I’ve come to realize that many of us have been bequeathed a cherished family recipe—a dish so delicious that we instinctively know it would be universally beloved. It may be elaborate and require the skills of a culinary savant to assemble it, or so simple, so unfussy, that even the most hardened of hacks can prepare it with ease. But when it is served, it is the unmistakable, reliable star of the meal, whether celebrating triumphs, comforting woes, or keeping family memories and traditions alive. It seems almost cruel to withhold such heirloom recipes from the world at large. Hence, I am championing the cause of the family recipe. I will entice the people in my universe to share favourite, nostalgia-infused family recipes, and I will give one of them centre stage in this very space on a monthly basis. In the end, we are all family, and these recipes represent the legacies of our shared passions. First up, the recipe for my mom’s tourtière. Enjoy!
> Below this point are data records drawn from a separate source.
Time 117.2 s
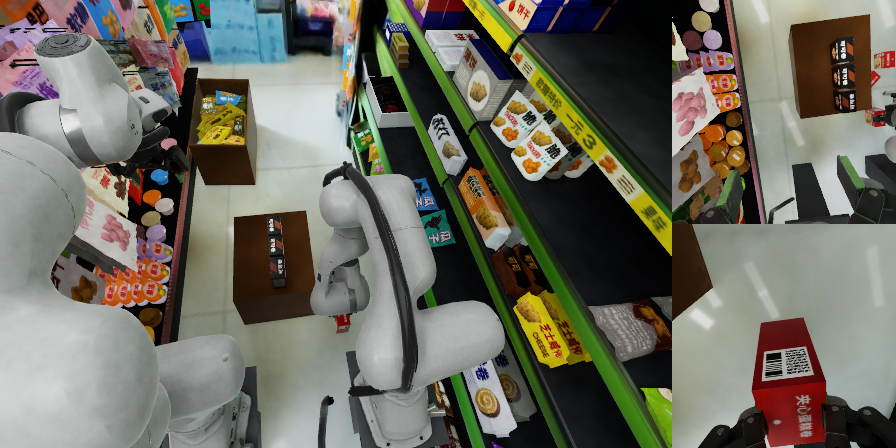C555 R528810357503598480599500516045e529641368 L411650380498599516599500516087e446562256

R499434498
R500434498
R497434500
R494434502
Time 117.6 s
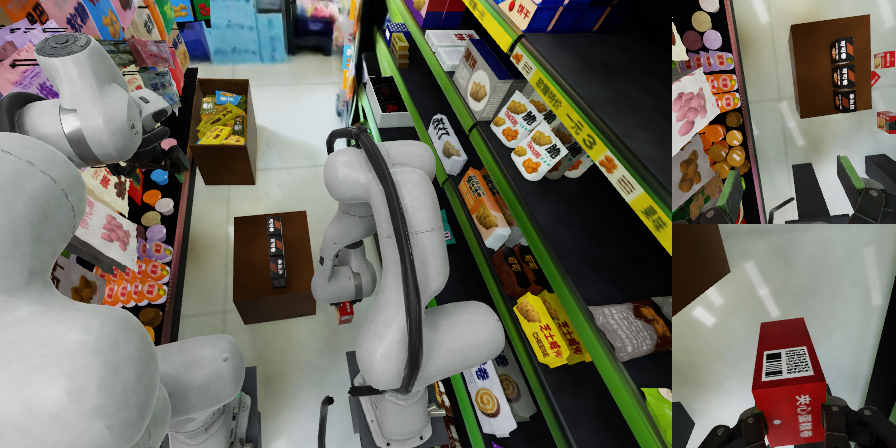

A tourtière is a very traditional French-Canadian dish served by generations of French-Canadian families throughout Canada. As a child, I remember the smell emanating from the kitchen—that smell was a sure sign that the holidays were near. Not near like next week near, but near-ish like next month. Or the month after that. You see, tourtières are generally prepared early, weeks, even months before the holidays. And, then they’re frozen so that they can be enjoyed well into the new year. Also, they’re prepared in bulk. To muddy things further, my mom, the holder of the recipe, is not beholden to an actual written recipe. Thankfully, she has committed one to memory, just like her mother before her. But, that’s where the lineage ends. There is a faint recollection of the recipe belonging to this or that aunt, or perhaps, her great-great-great grandmother. But, since everyone aforementioned has departed this earth, origin cannot be verified.